Ānti: perfume begins with sweat and salt – not flowers

While presenting the fragrance Paura dell’Acqua, the founders of Ānti took us through the chronology of the brand, from the Egyptian “sweat of the gods” to plague-era opulence – how scent can react to heat?

Sweat-soaked gods weep myrrh across ancient altars. Ānti bottles that primal perspiration — the first perfume in human history — viscous flesh, saline skin, historical seduction melting into heat. Rejecting founder fables of childhood forests, these time capsules resurrect 4,000 years of raw humanity: from pharaohs’ incense to plague-era tuberose invading terror-stricken streets, blending archaeological nerve with contemporary irreverence and body-forward power.

Lampoon spoke with Larissa Sugaipova e Brieuc Larsonneur – founders of Ānti – about olfactory archaeology, sweat, sex, history, and why luxury is ultimately a way of selling time.

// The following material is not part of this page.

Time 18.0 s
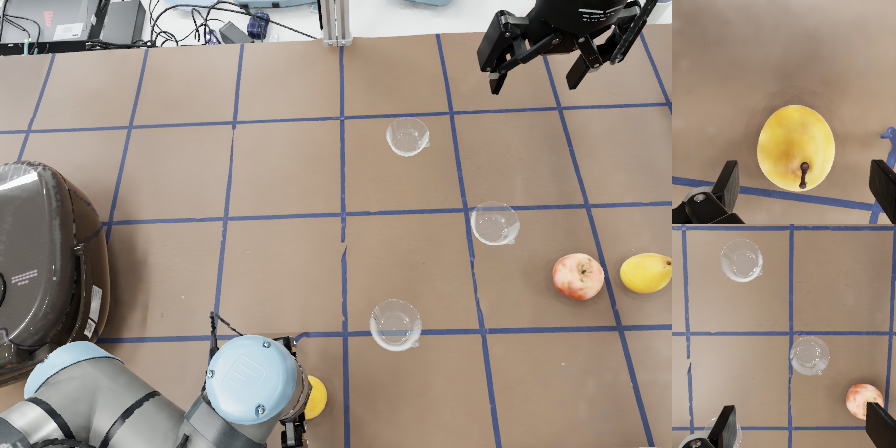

How a niche perfume brand built its identity around the oldest fragrance in human history

“We came from the fashion world. I worked at the concept store Nose in Paris — that’s where I understood I wanted to move into perfume. Brieuc worked as an architect creating retail concepts for brands. We met while working for a niche perfume house five or six years ago. Eventually we quit and decided to do something on our own. We’re very different, but we almost have the same brain.”

The founding logic emerged from a shared irritation. “When we analyzed perfumery, we noticed how many founders were telling the same story: ‘When I was a child walking in the forest with my grandfather…’ We thought: why should people care? So we decided to work with the history of humanity instead. That speaks to everyone.”

From the beginning, the brand was built around the idea of the madeleine de Proust — the smell that triggers memory. The question became: could a fragrance do this on the scale of humanity? Could a smell bring you back to ancient Rome or the pharaohs?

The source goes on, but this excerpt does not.